Dr. Kingston (Brothers Paradise #5)

Dr. Kingston (Brothers Paradise #5)

By Grace Maxwell

Chapter 2

Two

Kingston

The rifle feels wrong in my hands tonight.

I carry it for predators—bears nosing for fallen grapes, coyotes testing the fence line—not for people.

But for weeks, someone’s been digging up vines across the valley, yanking out years of work like weeds.

I caught headlights sweeping our rows, and I knew I needed to do something.

I built a house on this land so I could keep an eye on this part of my family’s vineyard.

I was taking a break from work when I noticed the truck in the vines and grabbed the rifle. There’s a storm coming in, and it’s the perfect time for a thief to take advantage. Shadows flicker between posts. One of them moves.

I cock the rifle. It’s purely a scare tactic.

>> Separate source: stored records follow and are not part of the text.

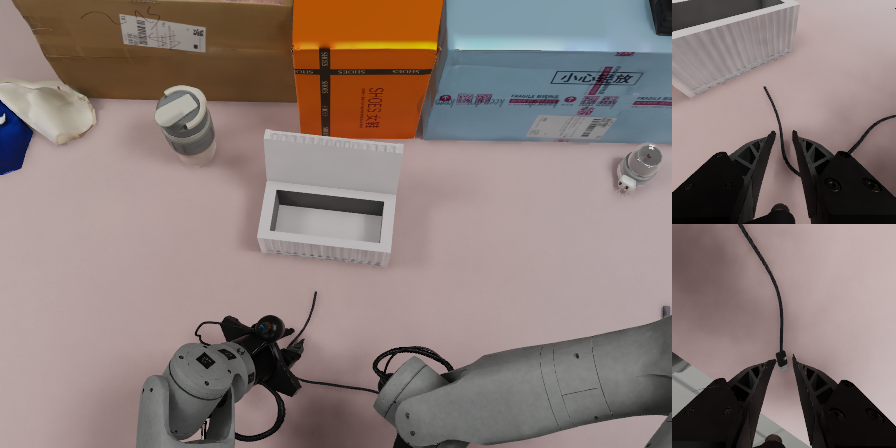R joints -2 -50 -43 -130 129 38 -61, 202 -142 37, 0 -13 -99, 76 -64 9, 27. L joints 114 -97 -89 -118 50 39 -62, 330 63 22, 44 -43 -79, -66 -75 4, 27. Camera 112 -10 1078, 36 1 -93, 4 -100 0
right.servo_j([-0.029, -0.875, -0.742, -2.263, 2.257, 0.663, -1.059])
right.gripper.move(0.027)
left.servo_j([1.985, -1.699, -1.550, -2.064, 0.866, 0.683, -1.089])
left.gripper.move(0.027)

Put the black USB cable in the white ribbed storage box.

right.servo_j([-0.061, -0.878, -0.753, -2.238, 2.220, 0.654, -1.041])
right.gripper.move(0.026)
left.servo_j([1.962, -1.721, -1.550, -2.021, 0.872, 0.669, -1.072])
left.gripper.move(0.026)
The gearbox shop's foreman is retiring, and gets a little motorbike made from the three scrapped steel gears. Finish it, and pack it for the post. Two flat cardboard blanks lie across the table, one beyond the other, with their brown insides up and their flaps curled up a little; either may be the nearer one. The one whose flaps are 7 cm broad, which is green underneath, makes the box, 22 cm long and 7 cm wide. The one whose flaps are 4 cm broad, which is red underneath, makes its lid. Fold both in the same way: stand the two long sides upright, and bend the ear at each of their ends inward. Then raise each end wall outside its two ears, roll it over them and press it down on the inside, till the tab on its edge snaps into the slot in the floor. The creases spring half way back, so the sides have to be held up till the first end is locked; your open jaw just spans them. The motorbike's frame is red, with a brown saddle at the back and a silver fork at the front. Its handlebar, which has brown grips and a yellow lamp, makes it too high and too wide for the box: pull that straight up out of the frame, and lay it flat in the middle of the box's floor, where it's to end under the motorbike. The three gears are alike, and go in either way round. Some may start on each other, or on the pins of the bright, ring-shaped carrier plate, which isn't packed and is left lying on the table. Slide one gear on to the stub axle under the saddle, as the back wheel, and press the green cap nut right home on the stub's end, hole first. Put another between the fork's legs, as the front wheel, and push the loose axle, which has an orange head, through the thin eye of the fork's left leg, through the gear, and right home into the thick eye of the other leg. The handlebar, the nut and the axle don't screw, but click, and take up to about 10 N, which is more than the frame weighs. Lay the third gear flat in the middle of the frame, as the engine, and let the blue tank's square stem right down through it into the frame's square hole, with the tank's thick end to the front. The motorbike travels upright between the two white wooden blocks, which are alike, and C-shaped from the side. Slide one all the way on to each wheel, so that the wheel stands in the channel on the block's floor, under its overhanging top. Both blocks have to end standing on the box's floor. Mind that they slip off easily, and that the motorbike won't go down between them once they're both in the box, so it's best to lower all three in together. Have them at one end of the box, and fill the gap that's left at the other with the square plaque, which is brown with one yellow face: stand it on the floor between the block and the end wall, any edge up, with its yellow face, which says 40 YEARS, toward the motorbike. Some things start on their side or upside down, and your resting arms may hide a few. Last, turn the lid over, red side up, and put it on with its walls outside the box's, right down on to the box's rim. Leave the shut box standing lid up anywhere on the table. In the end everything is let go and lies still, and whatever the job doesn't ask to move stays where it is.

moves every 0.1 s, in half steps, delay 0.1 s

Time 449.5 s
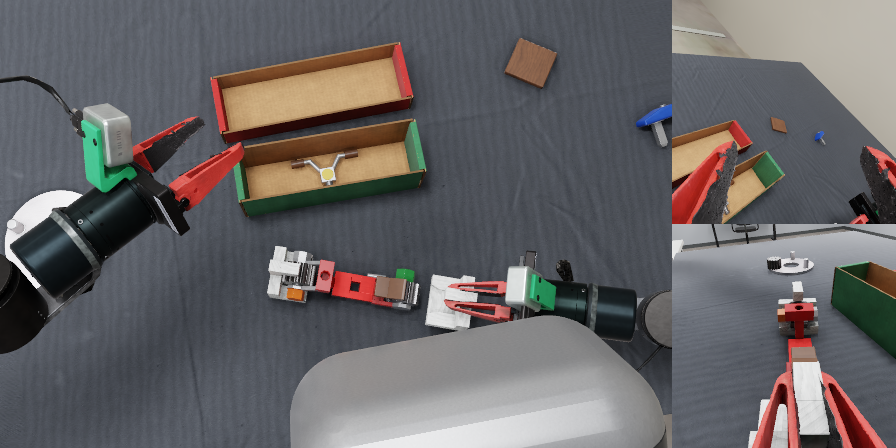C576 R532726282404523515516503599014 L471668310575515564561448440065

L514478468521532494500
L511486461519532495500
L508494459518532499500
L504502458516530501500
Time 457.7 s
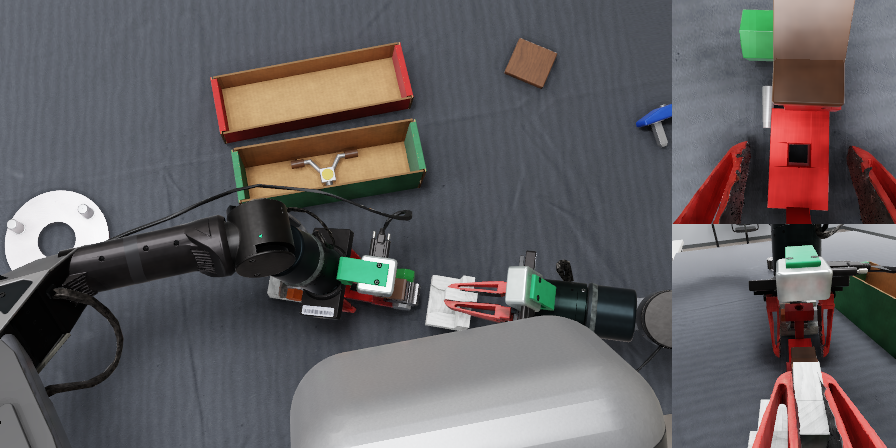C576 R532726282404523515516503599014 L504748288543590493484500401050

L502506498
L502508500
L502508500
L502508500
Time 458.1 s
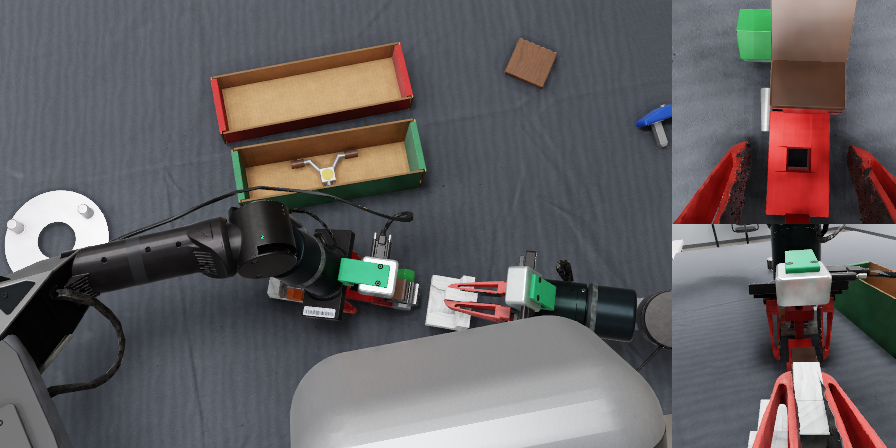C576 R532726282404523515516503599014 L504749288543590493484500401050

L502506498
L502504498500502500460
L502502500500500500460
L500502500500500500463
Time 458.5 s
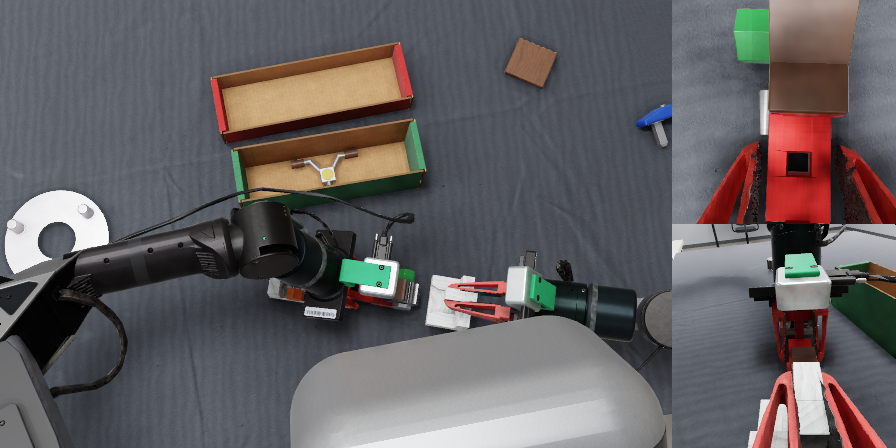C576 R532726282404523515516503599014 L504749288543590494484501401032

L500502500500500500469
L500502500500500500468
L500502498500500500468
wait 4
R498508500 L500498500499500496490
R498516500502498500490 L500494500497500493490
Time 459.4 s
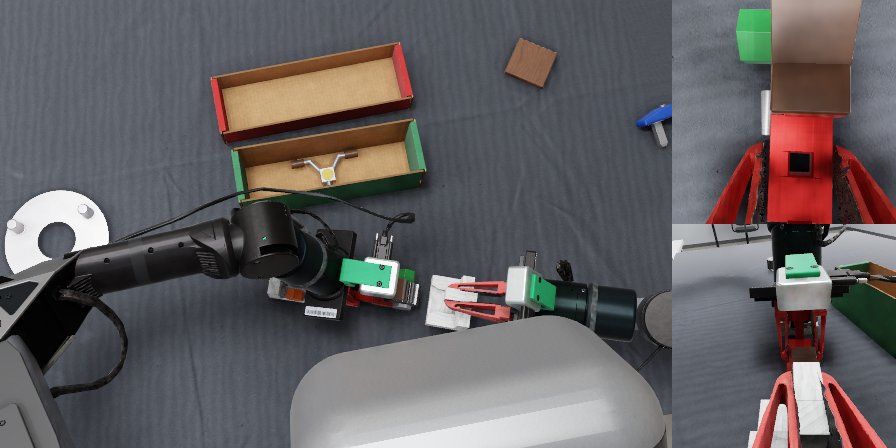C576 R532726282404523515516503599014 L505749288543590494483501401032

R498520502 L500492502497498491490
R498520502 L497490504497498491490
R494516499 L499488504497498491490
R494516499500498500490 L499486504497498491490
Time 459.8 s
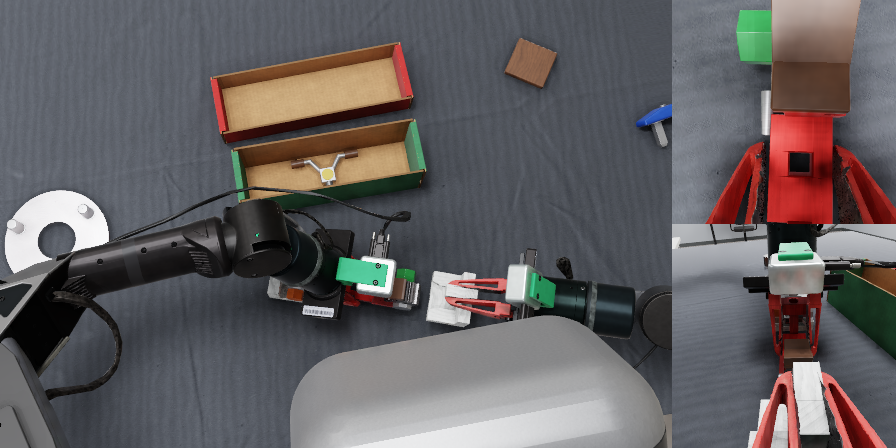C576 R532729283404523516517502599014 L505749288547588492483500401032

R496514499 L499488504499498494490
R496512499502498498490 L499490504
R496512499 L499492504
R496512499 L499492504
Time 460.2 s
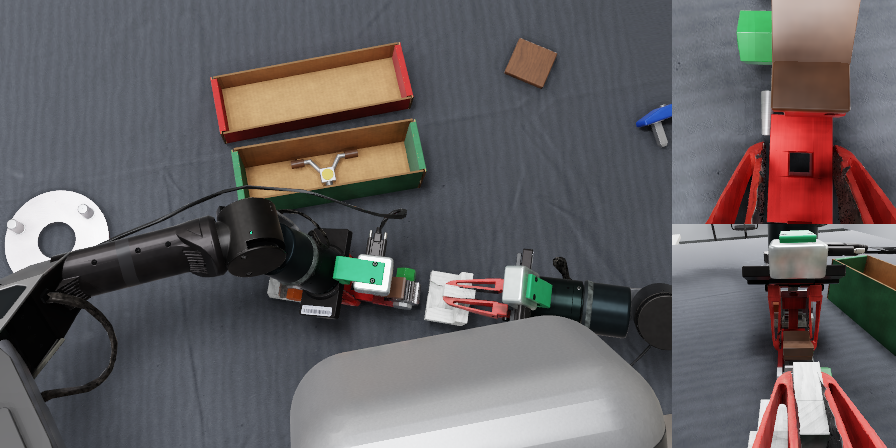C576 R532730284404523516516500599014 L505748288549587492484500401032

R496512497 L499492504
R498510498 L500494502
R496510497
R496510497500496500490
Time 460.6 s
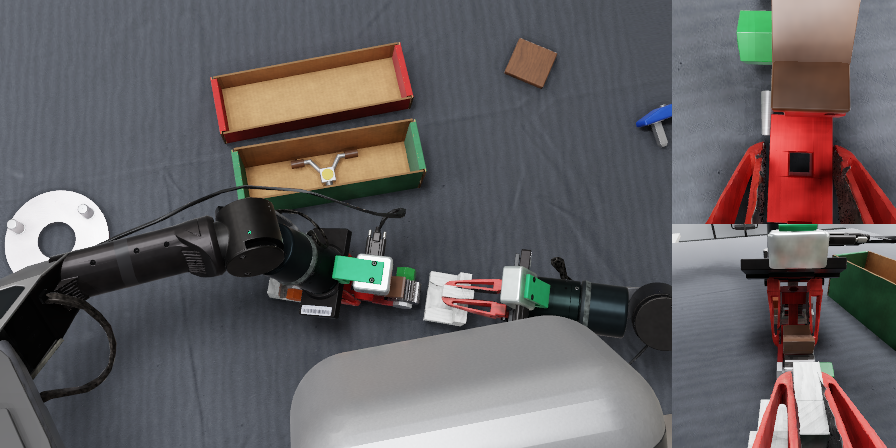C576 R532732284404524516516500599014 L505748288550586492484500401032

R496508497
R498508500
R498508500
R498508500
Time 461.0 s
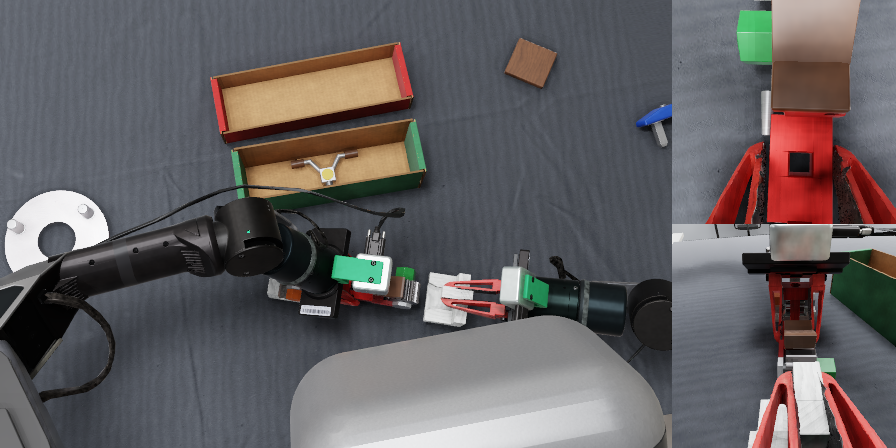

I’m a doctor, and I save lives, not take them. “Come out with your hands up!”

My voice snaps the quiet in two and ricochets off the ridge. The only answer is the low hiss of water somewhere it shouldn’t be. A trickle? No, more than that. A steady stream. The sound lifts the hair on my neck. Flooding on a March night means ice by morning. Ice means death.

Boot scuff. Quick. Close.

I sight down the barrel, breath fogging. “Now!”

A figure steps into the light—small, layered up, mud climbing from boots to knees, hands lifted. A beanie under a headlamp. Dirt across the cheek like war paint.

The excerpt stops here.